See [`CHANGELOG.md`](./CHANGELOG.md) for what's released, and [`docs/methodology.md`](./docs/methodology.md) for the design.

## Public site

[**tribunal.mabus.ai**](https://tribunal.mabus.ai) — landing, the methodology rendered with sidebar nav, the [P-v032-audit case study](https://tribunal.mabus.ai/audits/p-v032-audit) (Tribunal reviewing its own release), and a [live on-chain leaderboard](https://tribunal.mabus.ai/leaderboard) that queries the deployed contract on `xion-testnet-2` client-side. Source under [`site/`](./site/).

## Why Tribunal

LLMs are fast, broad, and characteristically unreliable. Code review, tests, and audit are human-bottlenecked and scale linearly with reviewer attention. LLM output scales 10–100× faster. That mismatch is the trust gap.

Most multi-agent systems being built today default to cooperative patterns: agents that help, vote, and converge. _That is the wrong primitive for correctness._ Cooperation amplifies shared mistakes. Adversaries hunt them.

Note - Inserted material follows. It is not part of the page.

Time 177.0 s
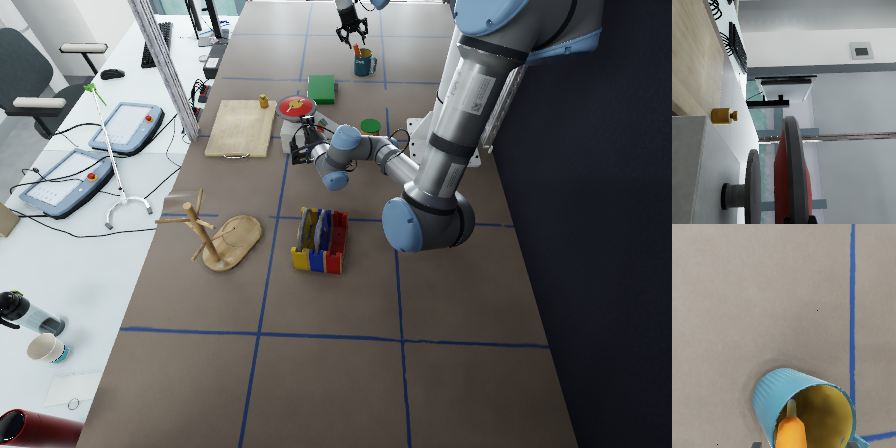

But adversaries that are never held accountable hallucinate findings as freely as cooperators hallucinate code. Tribunal's bet: trust is a function of three things — surviving adversarial scrutiny, by agents with verifiable identity, whose history of findings is on the public record.

## Documents

- [Methodology](./docs/methodology.md) — the load-bearing design doc

- [Incentive mechanism](./docs/incentive-mechanism.md) — reputation math

- [On-chain protocol](./docs/on-chain-protocol.md) — CosmWasm contract surface (v0.3)

- [Installation](./docs/installation.md) — per-host setup

- [ADRs](./docs/adr/) — architecture decisions

## License

[GNU AGPLv3 or later](./LICENSE). Open-source, copyleft for network use — anyone running this as a service must publish their modifications under the same license.